We certainly wouldn’t quibble with re-empowering conference and reforming the national policy forum.

On creating  an elected party chair, I have argued in favour of such a post here but there are some real practical issues of concern: how should they be elected, how are they held accountable, do we need a deputy leader as well as a party chair? Compass seeks that “the chair of the Labour Party should be elected by a one-member one-vote ballot”: we’d oppose that if it excluded affiliated members but a postal ballot of 3 million plus would be an expensive exercise that you wouldn’t want to hold too often. In the interests of accountability, election of conference might be preferable basis. Frequent re-election, and restriction on the number of terms of office would also be highly desirable.

But is there really a role for both a deputy leader and a party chair – the truth is probably not and that is why Ed Miliband has abandoned the idea. Given that he and his brother’s support for the idea during the leadership was more about winning the support of Jon Crudass than high principle, its time has probably passed. And there is a real danger that an elected chair would be a substitute for the genuine engagement by rank & file members in policy formulation and for the re-establishment of the power and authority of the national executive between elections. Far better to rely on a representative executive to hold the leadership to account between conferences than any single individual.

Most problematic, however, are the proposed exercises in direct democracy. Firstly there is the issue of involving affiliated as well as individual members as above. Second there is whether the proposals actually transfers power from the Leadership to the membership.
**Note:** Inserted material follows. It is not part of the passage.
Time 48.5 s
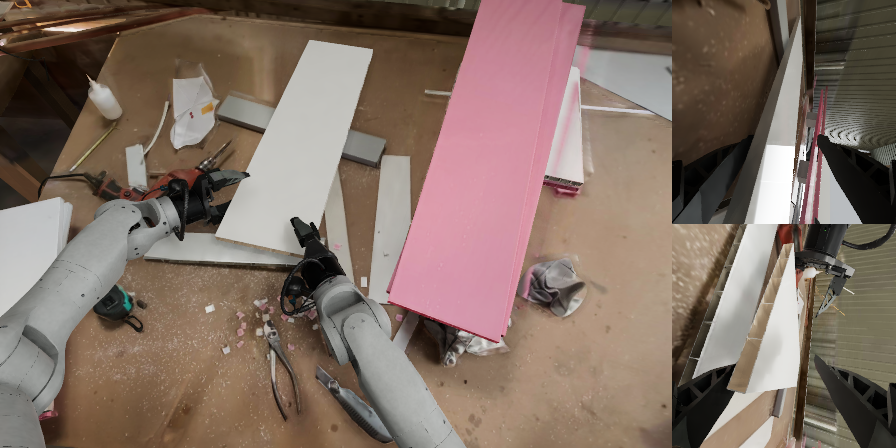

What Compass is proposing in detail, as outlined in its publication Transforming Labour is first:

Before a general election we believe there should be a process by which all Labour Party stakeholders are given the opportunity to submit their ideas for the manifesto, followed by a one-member one-vote ballot of Labour Party members on their top ideas for inclusion in the manifesto.”

It may sound attractive at first, but what point is there in an extensive democratic (albeit through elected representatives) machinery for policy-making involving party conference and the national policy forum if the policies which emerge do not form the basis of the manifesto. Of course there’s a role for encouraging direct submission of ideas by members, but writing a party manifesto isn’t shouldn’t be and like picking the hit in X-Factor.

Then Compass proposes:

There should be a mechanism for holding Party referendums as part of the formal policy-making and constitutional renewal process; any referendum question receiving the support of at least 5% of all Labour Party members should be put to a one-member one-vote ballot.

Firstly, how do you establish that 5% of members support a proposition without first holding the referendum which their support would trigger? If we have referenda at all, there should be a trigger that is not separate from the normal policy-making machinery (i.e. conference, the policy forum, national executive etc). And, because it is a cumbersome and blunt instrument (you only get an answer to the question you ask in the precise way you ask it), it is a mechanism which should only be used very occasionally and for something of major strategic importance – as in the country at large.

What a shame that Compass did not include other points raised in its report instead such as its commitment to this:

Incumbent MPs should face an automatic formal mandatory reselection process before every general election.